I have a bad attitude about this side of the family, I admit it. But I think I come by it honestly- my tea-totalling family always felt a bit out of place at the Smith parties, and I think that while we thought they were crass drinkers who mocked us for our virtuousness, they probably thought we were snobs. I was born at an awkward gap in the relative span, too young to be noticed by my older cousins and too old to be interested in our younger cousins.

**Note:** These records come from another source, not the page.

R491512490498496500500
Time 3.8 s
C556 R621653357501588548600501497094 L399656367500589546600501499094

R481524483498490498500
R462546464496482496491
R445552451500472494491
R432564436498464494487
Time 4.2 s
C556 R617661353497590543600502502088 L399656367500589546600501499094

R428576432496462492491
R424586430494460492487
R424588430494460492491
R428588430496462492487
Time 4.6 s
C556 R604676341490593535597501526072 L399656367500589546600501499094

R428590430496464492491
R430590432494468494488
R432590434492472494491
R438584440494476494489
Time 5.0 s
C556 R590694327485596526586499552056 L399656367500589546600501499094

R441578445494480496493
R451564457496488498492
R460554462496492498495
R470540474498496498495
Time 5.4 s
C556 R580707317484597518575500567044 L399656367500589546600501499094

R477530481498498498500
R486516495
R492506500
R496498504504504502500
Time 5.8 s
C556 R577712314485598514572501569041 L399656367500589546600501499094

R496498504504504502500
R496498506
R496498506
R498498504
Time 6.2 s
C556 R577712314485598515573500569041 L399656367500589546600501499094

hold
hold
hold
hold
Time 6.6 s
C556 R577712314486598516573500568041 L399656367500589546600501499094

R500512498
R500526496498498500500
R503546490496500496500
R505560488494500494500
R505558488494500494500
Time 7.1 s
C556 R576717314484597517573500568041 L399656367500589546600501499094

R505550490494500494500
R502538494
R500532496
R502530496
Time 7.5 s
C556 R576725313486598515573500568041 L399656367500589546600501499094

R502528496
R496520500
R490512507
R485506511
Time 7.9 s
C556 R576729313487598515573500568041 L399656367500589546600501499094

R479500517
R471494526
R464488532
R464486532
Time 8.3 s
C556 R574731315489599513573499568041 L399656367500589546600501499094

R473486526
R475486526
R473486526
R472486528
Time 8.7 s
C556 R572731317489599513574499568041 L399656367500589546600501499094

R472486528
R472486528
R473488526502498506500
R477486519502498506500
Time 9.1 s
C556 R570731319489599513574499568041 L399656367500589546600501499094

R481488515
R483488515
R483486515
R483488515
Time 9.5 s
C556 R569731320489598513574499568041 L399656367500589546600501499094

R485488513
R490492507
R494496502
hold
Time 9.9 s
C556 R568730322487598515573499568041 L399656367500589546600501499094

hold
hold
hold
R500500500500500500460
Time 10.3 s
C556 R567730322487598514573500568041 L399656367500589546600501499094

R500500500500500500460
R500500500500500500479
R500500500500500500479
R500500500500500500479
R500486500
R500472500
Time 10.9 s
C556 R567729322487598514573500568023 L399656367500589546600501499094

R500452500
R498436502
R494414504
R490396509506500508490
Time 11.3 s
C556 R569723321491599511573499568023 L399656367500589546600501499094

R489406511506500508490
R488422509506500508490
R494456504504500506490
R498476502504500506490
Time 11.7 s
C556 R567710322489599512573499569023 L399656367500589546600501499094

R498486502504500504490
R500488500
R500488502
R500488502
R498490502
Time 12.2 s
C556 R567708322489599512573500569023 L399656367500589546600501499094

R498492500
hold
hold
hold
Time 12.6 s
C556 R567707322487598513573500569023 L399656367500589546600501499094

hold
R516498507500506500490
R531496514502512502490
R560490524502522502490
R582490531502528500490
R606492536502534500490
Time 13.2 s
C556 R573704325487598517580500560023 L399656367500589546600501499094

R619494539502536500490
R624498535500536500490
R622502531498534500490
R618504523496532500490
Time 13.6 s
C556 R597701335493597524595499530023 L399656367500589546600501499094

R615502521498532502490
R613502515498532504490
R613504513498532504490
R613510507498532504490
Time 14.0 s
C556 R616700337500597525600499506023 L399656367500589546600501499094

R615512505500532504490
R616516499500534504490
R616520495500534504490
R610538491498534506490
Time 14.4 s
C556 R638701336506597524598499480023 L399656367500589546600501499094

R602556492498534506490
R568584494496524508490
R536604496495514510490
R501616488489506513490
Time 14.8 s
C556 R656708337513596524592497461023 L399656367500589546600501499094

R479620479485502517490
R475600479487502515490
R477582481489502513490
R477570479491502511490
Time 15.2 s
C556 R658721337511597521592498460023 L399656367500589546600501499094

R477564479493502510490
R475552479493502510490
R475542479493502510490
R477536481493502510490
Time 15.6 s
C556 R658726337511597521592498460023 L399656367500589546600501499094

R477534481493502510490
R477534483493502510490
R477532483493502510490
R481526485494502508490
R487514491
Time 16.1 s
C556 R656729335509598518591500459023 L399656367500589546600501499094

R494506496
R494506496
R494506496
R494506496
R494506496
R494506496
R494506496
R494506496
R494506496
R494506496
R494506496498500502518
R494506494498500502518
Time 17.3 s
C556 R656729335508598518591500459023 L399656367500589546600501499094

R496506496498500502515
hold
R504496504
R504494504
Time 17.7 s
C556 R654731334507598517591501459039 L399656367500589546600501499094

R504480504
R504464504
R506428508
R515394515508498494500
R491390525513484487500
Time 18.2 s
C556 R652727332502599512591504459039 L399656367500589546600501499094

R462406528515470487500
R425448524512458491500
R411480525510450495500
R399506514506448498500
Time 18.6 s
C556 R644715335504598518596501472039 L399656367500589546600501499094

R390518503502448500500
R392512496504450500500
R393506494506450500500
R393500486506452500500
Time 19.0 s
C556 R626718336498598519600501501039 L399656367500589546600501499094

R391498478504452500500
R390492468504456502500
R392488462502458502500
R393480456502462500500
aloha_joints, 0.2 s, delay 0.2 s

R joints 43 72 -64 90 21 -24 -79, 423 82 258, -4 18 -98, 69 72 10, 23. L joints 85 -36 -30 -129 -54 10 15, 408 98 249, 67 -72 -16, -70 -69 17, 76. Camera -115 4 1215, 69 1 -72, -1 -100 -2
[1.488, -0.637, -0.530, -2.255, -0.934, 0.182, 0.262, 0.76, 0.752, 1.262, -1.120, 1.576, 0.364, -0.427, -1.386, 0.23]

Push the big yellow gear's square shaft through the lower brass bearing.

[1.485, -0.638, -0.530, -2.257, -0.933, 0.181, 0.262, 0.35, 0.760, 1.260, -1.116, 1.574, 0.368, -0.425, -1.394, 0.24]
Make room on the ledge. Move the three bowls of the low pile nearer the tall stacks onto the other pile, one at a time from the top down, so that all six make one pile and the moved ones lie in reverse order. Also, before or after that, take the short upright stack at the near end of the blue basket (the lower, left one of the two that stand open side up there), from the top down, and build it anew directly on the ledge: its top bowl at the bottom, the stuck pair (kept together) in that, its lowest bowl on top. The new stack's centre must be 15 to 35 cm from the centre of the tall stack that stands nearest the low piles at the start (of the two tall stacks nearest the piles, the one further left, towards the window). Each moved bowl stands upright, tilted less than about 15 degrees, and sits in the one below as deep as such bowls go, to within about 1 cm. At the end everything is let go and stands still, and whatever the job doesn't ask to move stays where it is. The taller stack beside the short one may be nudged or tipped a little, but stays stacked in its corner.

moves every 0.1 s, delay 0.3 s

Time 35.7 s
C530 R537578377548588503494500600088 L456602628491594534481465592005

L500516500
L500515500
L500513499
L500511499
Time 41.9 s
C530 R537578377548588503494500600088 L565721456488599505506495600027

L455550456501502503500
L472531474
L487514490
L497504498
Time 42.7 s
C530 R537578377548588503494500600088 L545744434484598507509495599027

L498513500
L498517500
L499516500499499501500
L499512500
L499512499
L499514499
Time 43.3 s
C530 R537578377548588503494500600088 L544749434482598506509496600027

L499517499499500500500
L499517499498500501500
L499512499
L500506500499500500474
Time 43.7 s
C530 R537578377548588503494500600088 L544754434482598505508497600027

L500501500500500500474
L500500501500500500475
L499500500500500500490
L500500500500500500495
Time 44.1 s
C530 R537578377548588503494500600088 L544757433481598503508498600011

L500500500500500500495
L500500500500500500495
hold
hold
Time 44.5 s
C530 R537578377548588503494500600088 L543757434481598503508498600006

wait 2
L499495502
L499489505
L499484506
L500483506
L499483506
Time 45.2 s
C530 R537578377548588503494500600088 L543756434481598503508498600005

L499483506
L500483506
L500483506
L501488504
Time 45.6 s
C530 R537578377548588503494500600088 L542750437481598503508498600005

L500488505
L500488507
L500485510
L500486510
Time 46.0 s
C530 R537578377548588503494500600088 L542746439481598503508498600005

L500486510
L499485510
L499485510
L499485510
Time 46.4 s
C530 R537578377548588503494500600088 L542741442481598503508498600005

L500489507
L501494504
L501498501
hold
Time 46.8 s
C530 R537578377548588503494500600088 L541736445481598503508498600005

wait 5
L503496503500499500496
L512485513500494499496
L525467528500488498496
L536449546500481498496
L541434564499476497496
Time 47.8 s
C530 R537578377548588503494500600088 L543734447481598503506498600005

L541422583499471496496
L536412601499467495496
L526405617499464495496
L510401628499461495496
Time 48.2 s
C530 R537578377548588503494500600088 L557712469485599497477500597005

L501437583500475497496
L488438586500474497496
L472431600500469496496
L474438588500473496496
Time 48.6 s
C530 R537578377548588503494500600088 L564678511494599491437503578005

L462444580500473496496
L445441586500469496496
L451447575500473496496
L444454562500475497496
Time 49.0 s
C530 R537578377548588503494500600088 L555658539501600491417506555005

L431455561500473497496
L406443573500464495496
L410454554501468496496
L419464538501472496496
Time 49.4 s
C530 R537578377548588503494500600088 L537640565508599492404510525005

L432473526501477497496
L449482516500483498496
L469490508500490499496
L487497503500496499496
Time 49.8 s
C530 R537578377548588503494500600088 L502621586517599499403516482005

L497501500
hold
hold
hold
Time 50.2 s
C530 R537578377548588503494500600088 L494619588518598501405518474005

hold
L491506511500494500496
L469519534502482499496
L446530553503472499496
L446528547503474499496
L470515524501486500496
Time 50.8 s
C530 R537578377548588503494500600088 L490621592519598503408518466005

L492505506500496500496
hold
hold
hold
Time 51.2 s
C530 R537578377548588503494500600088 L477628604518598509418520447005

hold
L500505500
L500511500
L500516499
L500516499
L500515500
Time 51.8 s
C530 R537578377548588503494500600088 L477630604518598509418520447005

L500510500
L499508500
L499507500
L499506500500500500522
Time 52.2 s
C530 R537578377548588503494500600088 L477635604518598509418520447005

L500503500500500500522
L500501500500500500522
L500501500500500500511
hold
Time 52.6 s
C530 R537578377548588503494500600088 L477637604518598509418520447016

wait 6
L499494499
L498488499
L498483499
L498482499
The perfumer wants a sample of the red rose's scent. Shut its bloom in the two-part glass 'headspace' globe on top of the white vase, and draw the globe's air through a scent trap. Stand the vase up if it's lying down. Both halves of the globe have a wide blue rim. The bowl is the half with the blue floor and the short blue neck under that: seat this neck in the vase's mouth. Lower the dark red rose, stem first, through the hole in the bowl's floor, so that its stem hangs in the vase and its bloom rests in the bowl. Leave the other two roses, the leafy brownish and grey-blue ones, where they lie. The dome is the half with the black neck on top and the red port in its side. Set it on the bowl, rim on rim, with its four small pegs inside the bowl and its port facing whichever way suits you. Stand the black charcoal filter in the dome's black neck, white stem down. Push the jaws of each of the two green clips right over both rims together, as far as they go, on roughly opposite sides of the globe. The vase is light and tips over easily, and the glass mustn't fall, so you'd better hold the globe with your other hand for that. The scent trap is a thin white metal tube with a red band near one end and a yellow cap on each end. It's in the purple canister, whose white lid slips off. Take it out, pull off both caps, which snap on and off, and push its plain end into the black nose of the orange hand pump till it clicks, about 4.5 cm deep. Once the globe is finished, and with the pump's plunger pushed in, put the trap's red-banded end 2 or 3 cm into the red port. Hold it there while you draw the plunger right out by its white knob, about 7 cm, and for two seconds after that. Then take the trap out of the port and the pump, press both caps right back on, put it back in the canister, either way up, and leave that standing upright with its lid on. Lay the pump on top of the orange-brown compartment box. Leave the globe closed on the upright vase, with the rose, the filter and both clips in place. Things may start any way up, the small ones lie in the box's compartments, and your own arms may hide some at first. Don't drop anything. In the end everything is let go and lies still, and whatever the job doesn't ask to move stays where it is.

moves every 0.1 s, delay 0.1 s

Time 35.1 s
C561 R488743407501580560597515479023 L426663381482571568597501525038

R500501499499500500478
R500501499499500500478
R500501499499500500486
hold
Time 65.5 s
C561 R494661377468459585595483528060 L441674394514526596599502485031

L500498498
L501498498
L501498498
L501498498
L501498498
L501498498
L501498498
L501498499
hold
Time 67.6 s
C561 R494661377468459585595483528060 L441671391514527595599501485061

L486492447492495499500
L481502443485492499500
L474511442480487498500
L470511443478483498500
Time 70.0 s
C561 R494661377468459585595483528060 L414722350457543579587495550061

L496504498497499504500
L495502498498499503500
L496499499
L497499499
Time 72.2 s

At Thanksgiving, I always ended up hanging out in the room where the men hung out, because their conversations were so much more interesting than the women's, and because they acknowledged my existence so much more than the women did.
In recent years, we've all been turned off by the big water fight that ends each lobster feed- and again the snob/aloof thing has loomed between us and the rest of the clan.
But, you know, maybe I've just gotten into the habit of not liking to go to these things. I mean, hey, I drink now too, and maybe that'll make the lobster feed a whole heck of a lot more fun! Maybe they'll be more interested in me now that I've become so impressive, and have a handsome husband to show off. And the rumor is there's no more water fighting- so, I am going to go into this with an open mind. Maybe I'll make a new/old friend- and if not, I'll take my lobster to where the men hang out, and get my credit for showing. Mom will be happy, either way. That's worth a lotta points!